Your favorite thing to explore is the outdoors. Next door, at Papa and Yaya’s house, you’ll walk around their yard for hours picking up sticks and saying “STEEK” and pointing to rocks and saying “WOK”. I’ll ask you, “Where are the trees” and you’ll point to them and “Where are the clouds” and you’ll point to them. If we try to walk you back towards our house or take you inside theirs before you are ready, you’ll scream and arch your back so we’ll put you down. I’m glad you’re the outdoorsy type. I wouldn’t want you to get even a touch of my home-bodiedness.
I wish I could capture in a photo or video how much your Daddy is crazy about you. He was ready for you to talk, and now that you are he’s having a field day trying to teach you new words each day.
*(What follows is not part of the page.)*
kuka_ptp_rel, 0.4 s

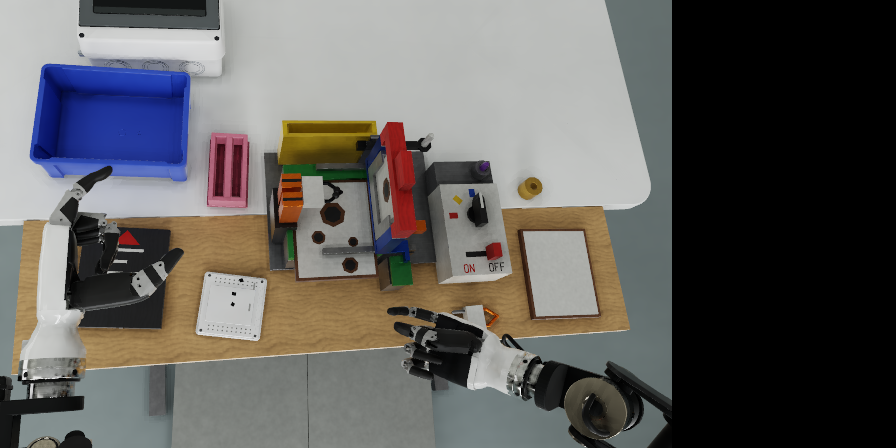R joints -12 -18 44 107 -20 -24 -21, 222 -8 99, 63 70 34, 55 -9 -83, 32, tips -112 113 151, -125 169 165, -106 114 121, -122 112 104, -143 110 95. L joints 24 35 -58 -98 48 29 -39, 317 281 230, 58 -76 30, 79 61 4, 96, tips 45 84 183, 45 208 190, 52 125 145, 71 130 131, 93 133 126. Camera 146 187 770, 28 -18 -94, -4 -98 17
Yesterday, he was reading Chicka Chicka Boom Boom to you and he taught you the word “moon”. Though, you pronounce it “MEEN”. Last night, I watched him chase you around the living room while you squealed with delight each time he’d catch you and throw you into the air. I think that you’re glad we’re your parents. We’re certainly glad that you made us parents and made us a family. We couldn’t love anything more than we love you. You are our favorite.